Will I be able to let their future words roll off my back?  Probably not.  But know what?  That’s just me.  I am who I am.  But a lesson – I must unfortunately lose the hope I had.  That way, next time, perhaps, just perhaps, the sting will be a little less, cuz I will EXpect it!

Further clarification:  I won’t leave this beautiful place omg no.  I was just sayin’ I needed to take some time away to heal/rest/sleep.  Now that it’s a new day I see golly it was worded VERY poorly.  Writing in an emotional fog what I MEANT to say was...  “holy crap I’m tired.  I need rest.  I hurt.  So please leave the light on for me and know I’m here, just maybe not on line as much as usual this coming week. “ (Hubby was super sick Monday night and both of us up all night long with his food poisoning – so you see the trend this week – up with all nighter, aunt says mean things, I’m tired, emotions get all elevated, etc. etc.).

I AM SO MOVED BY ALL OF THE SUPPORT FROM THIS FAMILY.  AS USUAL, THIS PLACE IS SPIRITUAL BEYOND WORDS. 

Now, let me share a BEAUTIFUL Example:

 Am I okey dokey today?  No.  I am just flat tired. 

But I HAD to come here and say thank you for the overwhelming support from you, my amazing family.

AND I ALSO (before I go snoozy doozie with my blankie) HAD to come here and check on some of our newer family members.
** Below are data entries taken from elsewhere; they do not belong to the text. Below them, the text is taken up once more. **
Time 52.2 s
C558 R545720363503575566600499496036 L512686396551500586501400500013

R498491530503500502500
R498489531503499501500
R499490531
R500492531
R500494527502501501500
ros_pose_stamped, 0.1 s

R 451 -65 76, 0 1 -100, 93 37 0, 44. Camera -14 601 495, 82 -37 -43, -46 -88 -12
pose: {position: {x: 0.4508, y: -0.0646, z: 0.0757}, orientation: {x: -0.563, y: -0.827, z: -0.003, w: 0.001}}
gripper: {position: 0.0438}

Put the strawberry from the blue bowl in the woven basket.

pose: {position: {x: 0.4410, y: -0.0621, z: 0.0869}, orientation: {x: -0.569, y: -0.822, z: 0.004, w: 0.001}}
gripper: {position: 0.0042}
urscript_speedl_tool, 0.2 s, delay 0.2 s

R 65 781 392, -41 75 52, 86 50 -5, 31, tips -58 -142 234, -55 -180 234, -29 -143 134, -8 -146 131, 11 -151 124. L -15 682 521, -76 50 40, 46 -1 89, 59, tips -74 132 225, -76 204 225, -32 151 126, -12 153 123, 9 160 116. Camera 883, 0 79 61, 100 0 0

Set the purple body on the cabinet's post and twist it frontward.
So here I came this morning a bit embarrassed but also humbly grateful.  I stopped by for thank you’s and then...I was JUST about to write this blog. Literally just had the keyboard starting to go. Then it hit. One of our newer family members, Mcgettigan, day 8,  had JUST posted a blog that moved me to tears.  He posted it, in part, in response to my blog yesterday. And, on top of that, Joyeuxencore was the one who led me to his blog!!!!! HERE IS COLLATERAL KINDNESS IN REAL TIME.  I came here today, in part, to check on HIM.  Before I go hit the pillow, I HAD to know how he was doing and pay it forward and encourage him.  Like so many of you did for me at day 8!!!!!!!!!!  But here he is, sharing this AMAZING blog, and it helps me.  SO HE LIFTS ME.  AND I HAD COME HERE TO LIFT HIM.  SO, WE LIFT EACH OTHER.  And Joyeux, well heck she has been lifting me from day one and keeps on doing so!!!!!!!!!!!!!!!

AND THAT IS WHY THIS IS A REAL FAMILY.